- Born: 27 May 1963 (age 63) Albuquerque, New Mexico, U.S.
- Education: Rose Bruford College
- Occupations: Actor; director; screenwriter; comedian;
- Years active: 1992–present

= David Schaal =

English actor

David Schaal is an English actor, director, screenwriter, and comedian. He is best known for his roles as Taffy in the English sitcom The Office and Terry Cartwright in The Inbetweeners.

==Career==
Schaal portrayed the warehouse manager Glynn, nicknamed "Taffy" in Ricky Gervais' mockumentary comedy series The Office and the character Terry Cartwright in the hit comedy series The Inbetweeners.

Schaal’s many television credits include Missing, Casualty, The Wrong Door, Beautiful People, Hancock and Joan, Ashes to Ashes, The IT Crowd, Deceit, Doc Martin, Peak Practice, Silent Witness, Hustle, Lead Balloon, Dangerfield, a cameo in the 2005 series of The Basil Brush Show.

More recently, Schaal has appeared in Veep, Fearless, playing Brunsden for a season in Hetty Feather, Ghosts, Victoria and Britannia.

His film credits include Kidulthood, Mr. Nobody, Clubbed, and Dirty Weekend. In 2008, he provided the voice for Mad-Dog "The Strangler" McGraw in the action role-playing video game Fable II.

Schaal has also appeared as Norm, Shirley Carter's seedy landlord, in EastEnders.

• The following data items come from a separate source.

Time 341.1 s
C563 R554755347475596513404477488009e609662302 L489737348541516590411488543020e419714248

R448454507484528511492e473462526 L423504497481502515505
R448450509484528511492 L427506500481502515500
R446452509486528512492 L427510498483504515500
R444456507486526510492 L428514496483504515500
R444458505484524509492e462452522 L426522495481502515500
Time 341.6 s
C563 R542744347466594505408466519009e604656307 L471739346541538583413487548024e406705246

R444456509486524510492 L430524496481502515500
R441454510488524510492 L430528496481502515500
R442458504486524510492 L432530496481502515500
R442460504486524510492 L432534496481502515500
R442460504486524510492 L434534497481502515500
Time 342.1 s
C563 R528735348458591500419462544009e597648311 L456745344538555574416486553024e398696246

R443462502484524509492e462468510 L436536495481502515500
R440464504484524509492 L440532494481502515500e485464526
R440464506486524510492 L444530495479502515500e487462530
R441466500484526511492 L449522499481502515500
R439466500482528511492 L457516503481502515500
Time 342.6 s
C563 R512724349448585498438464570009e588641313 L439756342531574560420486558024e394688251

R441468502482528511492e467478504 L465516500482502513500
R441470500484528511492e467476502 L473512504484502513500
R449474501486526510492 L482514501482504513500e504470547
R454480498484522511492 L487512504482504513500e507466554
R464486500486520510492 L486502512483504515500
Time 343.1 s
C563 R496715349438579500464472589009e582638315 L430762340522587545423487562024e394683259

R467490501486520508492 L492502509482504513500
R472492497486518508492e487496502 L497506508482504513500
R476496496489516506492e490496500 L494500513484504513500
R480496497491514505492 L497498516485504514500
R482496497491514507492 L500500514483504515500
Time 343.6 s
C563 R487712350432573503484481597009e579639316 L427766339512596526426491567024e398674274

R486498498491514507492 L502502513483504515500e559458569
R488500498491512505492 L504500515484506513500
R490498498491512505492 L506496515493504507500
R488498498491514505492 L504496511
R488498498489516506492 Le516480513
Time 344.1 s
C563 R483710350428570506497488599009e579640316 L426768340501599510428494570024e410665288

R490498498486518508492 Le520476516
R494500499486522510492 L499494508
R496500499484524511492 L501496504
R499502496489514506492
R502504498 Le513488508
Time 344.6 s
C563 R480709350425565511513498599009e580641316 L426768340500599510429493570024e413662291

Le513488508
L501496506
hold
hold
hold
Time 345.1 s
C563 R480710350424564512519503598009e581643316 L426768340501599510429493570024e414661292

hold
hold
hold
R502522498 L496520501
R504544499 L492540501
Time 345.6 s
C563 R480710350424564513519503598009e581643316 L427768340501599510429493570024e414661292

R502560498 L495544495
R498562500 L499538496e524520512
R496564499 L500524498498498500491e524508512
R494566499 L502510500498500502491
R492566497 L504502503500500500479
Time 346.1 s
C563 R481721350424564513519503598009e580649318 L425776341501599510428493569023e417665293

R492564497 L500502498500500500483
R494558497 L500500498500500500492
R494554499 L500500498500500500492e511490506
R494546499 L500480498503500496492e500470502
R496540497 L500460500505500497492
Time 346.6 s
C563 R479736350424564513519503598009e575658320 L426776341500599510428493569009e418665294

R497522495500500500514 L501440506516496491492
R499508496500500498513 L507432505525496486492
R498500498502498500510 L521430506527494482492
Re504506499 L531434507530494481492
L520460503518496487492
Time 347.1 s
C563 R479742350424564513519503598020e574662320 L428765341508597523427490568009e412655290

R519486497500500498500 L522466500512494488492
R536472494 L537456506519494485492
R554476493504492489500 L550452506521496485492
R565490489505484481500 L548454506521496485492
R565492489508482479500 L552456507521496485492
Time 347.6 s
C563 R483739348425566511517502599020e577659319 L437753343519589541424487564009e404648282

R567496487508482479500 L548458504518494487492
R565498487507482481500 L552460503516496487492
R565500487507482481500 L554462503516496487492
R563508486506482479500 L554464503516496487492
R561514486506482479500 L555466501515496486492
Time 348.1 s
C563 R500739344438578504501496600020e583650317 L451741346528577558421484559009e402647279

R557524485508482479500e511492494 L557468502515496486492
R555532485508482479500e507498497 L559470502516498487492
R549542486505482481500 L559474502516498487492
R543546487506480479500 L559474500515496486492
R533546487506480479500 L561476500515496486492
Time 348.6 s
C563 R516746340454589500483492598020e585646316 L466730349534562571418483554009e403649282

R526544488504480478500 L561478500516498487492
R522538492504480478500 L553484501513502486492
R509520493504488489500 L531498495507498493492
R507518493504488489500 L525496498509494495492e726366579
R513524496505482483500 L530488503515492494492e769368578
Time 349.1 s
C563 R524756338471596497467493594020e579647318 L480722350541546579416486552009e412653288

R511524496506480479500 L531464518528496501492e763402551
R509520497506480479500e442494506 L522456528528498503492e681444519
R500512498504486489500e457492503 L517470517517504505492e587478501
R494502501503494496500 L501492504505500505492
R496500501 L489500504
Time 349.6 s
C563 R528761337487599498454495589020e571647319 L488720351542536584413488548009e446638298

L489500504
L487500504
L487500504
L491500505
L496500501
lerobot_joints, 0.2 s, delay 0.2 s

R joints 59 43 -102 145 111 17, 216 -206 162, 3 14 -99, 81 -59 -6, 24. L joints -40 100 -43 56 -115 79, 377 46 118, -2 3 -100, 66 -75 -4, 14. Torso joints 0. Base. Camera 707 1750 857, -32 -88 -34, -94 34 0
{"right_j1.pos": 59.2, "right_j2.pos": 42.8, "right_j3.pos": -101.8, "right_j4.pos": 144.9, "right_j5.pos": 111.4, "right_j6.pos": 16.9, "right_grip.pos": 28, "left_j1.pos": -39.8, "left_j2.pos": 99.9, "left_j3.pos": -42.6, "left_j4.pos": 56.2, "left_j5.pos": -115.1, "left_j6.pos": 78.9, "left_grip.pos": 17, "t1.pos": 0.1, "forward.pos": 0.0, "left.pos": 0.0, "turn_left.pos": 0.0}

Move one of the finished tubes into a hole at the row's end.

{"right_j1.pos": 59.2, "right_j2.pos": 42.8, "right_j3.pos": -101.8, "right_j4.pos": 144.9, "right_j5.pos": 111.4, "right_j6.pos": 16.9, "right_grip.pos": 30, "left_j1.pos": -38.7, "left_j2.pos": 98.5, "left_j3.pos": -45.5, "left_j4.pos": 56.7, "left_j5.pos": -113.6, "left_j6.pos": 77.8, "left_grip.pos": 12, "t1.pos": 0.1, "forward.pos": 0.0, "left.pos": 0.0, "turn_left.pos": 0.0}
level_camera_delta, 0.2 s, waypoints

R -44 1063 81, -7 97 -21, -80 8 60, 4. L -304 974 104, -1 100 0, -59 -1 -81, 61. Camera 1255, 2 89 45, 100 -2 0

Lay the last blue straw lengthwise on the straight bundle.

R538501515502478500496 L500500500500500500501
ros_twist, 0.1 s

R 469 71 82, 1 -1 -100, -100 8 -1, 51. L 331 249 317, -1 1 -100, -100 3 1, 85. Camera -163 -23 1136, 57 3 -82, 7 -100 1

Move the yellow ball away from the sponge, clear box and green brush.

He played troubled father Tom Hargreaves in Grange Hill. Other notable credits include The Murder of Stephen Lawrence, Relative Values, and football hooligan film I.D. Schaal also played Eric in British gangster film Down Terrace.

Schaal wrote the short films Poppy's Present (directed by Chris Jury) and Half Time (directed by Duncan Roe). He also co-wrote the play Reality Chokes and appeared in it as Rob, and directed a production of the play at the Edinburgh Festival in 2010. Other writing credits include the plays Shame, No Hiding Place, The Legacy of Colonel Ash, and Baby Blue.

In 2012, Schaal wrote and directed the play Brotherly Love for The Real London Ensemble at Pentameters Theatre. He then appeared in English soap Hollyoaks in September 2013, playing the role of Ken, who is falsely accused of sexually interfering with Robbie Roscoe (Charlie Wernham). Schaal and Wernham both previously co-starred in The Inbetweeners.

Schaal has worked extensively in Canada and the United States on The Strain filming in Toronto with David Bradley, Frontier filming in Newfoundland with Alun Armstrong and Zoe Boyle and You're the Worst filming in L.A. opposite Chris Geere and Aya Cash. Schaal also played Colonel Gubbins in the film A Call to Spy filming in Philadelphia and playing opposite Stana Katic and Linus Roache.

In March 2021, he appeared in an episode of the BBC soap opera Doctors as Colin Turner and later in the year, appeared as police officer DS Foden in three episodes of EastEnders.

In 2022, Schaal co-wrote the feature film Back to Archway with Matt Bartlett and Heavenly Waters with writer/producer Kim Leggatt.

Schaal is a lifelong supporter of West Ham United.